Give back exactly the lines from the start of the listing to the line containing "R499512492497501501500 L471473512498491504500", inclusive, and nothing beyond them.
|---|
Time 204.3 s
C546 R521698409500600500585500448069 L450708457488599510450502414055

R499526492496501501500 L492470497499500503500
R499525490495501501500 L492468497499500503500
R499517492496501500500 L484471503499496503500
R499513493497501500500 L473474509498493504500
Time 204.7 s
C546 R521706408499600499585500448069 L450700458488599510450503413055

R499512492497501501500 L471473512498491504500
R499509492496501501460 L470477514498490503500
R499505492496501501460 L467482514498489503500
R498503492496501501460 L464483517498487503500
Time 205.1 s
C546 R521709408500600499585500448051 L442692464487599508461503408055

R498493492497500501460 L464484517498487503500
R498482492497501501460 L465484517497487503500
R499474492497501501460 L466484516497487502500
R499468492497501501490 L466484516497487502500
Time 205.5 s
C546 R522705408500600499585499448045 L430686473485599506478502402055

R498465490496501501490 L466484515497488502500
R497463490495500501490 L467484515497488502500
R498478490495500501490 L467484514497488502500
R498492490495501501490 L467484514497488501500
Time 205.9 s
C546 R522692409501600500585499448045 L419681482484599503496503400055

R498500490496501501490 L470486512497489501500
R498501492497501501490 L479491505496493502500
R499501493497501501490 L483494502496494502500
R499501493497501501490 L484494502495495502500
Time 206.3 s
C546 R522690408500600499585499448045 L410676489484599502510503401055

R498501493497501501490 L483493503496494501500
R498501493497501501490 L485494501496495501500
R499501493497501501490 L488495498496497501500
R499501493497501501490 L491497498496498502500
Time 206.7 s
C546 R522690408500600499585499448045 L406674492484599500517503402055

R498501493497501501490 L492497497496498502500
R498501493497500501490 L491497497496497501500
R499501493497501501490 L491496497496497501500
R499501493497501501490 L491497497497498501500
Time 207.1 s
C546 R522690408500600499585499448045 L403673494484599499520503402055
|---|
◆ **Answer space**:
Time 204.3 s
C546 R521698409500600500585500448069 L450708457488599510450502414055

R499526492496501501500 L492470497499500503500
R499525490495501501500 L492468497499500503500
R499517492496501500500 L484471503499496503500
R499513493497501500500 L473474509498493504500
Time 204.7 s
C546 R521706408499600499585500448069 L450700458488599510450503413055

R499512492497501501500 L471473512498491504500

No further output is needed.